We're using the two from clauses to generate all possible pairs of numbers (a,b) where a is between 1 and 500, and b is between a and 500. The let clause calculates the value of c, storing it as an intermediate result; The where clause makes sure that a,b and c are truly pythagorean.

In the select clause I'm generating a new anonymous type using the new {...} expression. Anonymous types are just a shorthand way of grouping together a set of properties, without going to the trouble of defining a class to hold them. In many cases you don't even need to give names to those properties: C# will infer names from the variables or properties that you assign into them. So the first 3 properties in this anonymous type will have names "a", "b", and "c"; for the fourth property, I have to stop being lazy and think of a name ("product"), because it gets its value from an expression ("a * b * c"), and C# isn't imaginative enough to pick a name for that.

If you want to use anonymous types yourself, you should note two things. Firstly, the properties on the type are read-only: you can't change their values once they've been initialised. Secondly, you can only easily use anonymous types within the scope of a method: you can't return them from methods for the simple reason that you don't know the name of their type - they're anonymous, duh! Actually, I lie. You can return them from methods, but only if you return them as object - but then you'd need to use Reflection to get hold of their properties.

Because there's a unique answer to this problem, the query expression between the brackets will generate a sequence containing just one element. The Single extension method will return this for us - and will even throw an exception if it finds that there's more than one, which is a useful check that we've got the query expression correct.

As a nice touch, anonymous types have their ToString() method overridden, so that when you display them, as I do in the DisplayAndPause extension method, you see the values of all their properties, like so:

{ a=???, b=???, c=???, product=????}
(except you'd see the answers, rather than the question marks I've put there to stop you cheating!).

Straight forward today, wasn't it?

Román Fresneda Quiroga said...

Sam:

I found a solution to this problem using elementary number theory to keep my old Math engine just cranking ;-).
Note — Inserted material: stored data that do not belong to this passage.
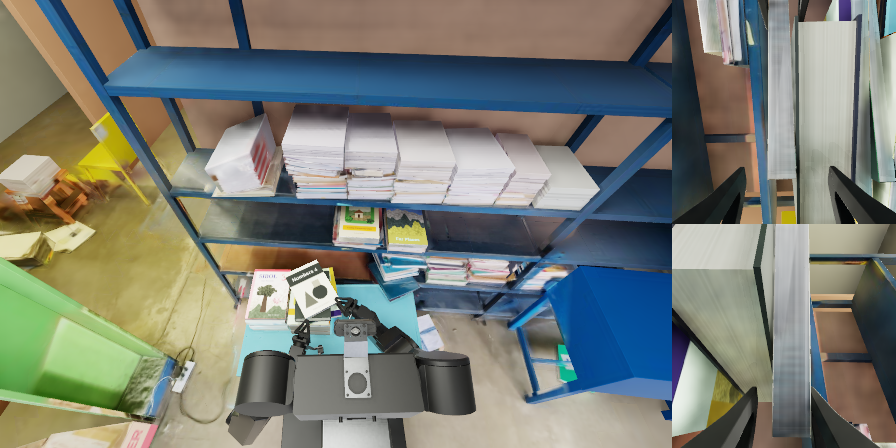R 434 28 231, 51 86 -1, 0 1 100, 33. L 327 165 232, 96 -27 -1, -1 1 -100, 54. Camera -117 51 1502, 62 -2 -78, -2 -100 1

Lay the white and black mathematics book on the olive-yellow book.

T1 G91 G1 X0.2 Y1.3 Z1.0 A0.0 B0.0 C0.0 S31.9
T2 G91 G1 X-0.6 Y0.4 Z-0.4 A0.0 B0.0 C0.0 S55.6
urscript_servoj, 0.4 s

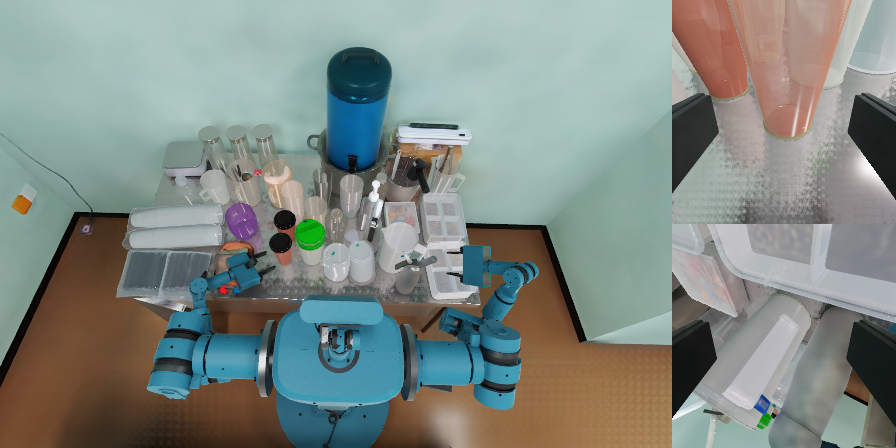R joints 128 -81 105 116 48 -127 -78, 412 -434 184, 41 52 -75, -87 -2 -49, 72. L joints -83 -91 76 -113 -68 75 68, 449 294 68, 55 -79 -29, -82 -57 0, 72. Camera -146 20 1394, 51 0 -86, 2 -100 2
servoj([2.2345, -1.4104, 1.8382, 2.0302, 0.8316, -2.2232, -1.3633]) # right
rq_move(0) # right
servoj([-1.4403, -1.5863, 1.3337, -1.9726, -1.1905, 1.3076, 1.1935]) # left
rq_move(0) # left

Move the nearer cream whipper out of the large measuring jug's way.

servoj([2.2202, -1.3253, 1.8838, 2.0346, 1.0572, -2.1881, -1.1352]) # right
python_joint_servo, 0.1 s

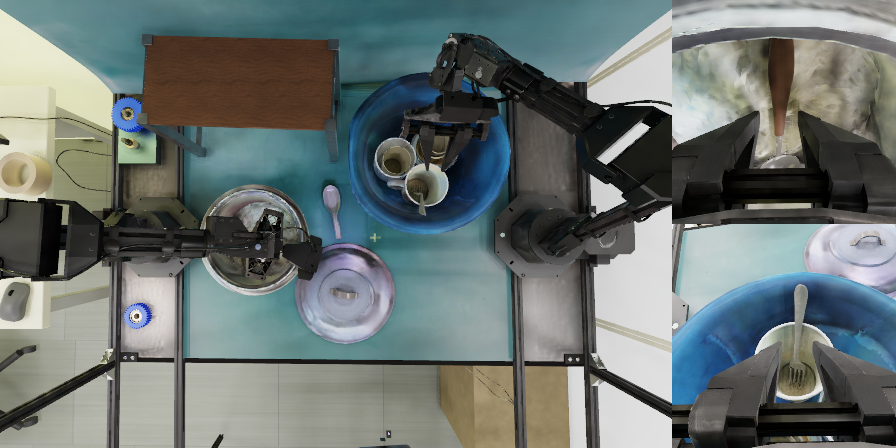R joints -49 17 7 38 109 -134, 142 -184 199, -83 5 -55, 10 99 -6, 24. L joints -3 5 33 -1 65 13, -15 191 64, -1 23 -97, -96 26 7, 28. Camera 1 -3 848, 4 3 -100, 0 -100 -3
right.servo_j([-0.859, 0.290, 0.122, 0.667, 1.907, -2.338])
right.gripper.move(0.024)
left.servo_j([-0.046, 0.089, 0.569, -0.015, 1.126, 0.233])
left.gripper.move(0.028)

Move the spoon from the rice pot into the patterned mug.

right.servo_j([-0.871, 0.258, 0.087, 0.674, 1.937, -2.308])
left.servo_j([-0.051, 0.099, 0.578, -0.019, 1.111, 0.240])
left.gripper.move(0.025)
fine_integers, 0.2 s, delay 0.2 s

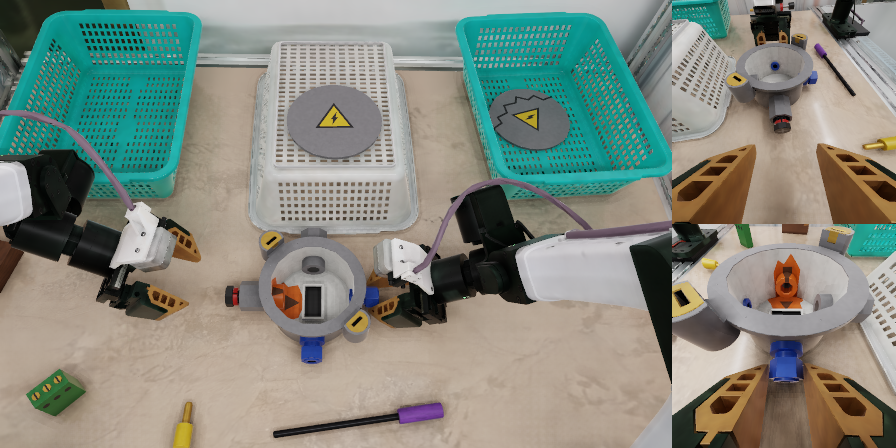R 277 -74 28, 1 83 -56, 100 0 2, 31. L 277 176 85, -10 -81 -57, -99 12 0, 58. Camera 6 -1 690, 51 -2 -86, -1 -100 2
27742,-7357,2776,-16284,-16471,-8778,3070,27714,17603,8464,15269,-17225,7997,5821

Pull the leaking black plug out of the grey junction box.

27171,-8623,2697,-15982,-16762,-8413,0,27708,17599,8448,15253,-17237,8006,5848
From the mathematical point of view, it's interesting too.

Keep up the blog, I've been fascinated the good use you have been giving to Generics.

I also believe little comments mean little time to. It's not easy to live in this 24h world with 8h sleeps and also comment in your blog. I will do my biggest effort circa 2 a.m.

Cheers,
Roman

Tristan Reid said...

Hey, thanks for teaching me about Anonymous types! I've got a lot of programming background in various languages, so your examples are pretty much the ideal tutorial for me; I don't need a lot of excess explanation.

One thought: You can trim your conditions down a bit. Since a< b < c, a can never be above 331, and b can never be above 499. Not a huge change, but anyway.

Thanks again,

-t.

Anonymous said...

since squares end with 0,1,4,5,6,9 (a,b) pairs cannot be (**1,**4) ,(**1,**6),(**4,**6) and so on , since in those cases their sum wont be a square(ending with 2,3,7,8), and thus some cases can be omitted......

Tristan said...

Hey, thanks for teaching me about Anonymous types! I've got a lot of programming background in various languages, so your examples are pretty much the ideal tutorial for me; I don't need a lot of excess explanation.

One thought: You can trim your conditions down a bit. Since a< b < c, a can never be above 331, and b can never be above 499. Not a huge change, but anyway.

Thanks again,

-t.

roman_fresneda said...

Sam:

I found a solution to this problem using elementary number theory to keep my old Math engine just cranking ;-). From the mathematical point of view, it's interesting too.

Keep up the blog, I've been fascinated the good use you have been giving to Generics.

I also believe little comments mean little time to. It's not easy to live in this 24h world with 8h sleeps and also comment in your blog. I will do my biggest effort circa 2 a.m.

Cheers,
Roman

Chris said...

Similar solution:

var range = Enumerable.Range(1, 500);var triplets = range.SelectMany(a => range.Where(b => a < b).Select(b => new {A = a, B = b, C = (1000 - a - b)}));var triplet = triplets.FirstOrDefault(t => t.A*t.A + t.B*t.B == t.C*t.C);return triplet.A*triplet.B*triplet.C;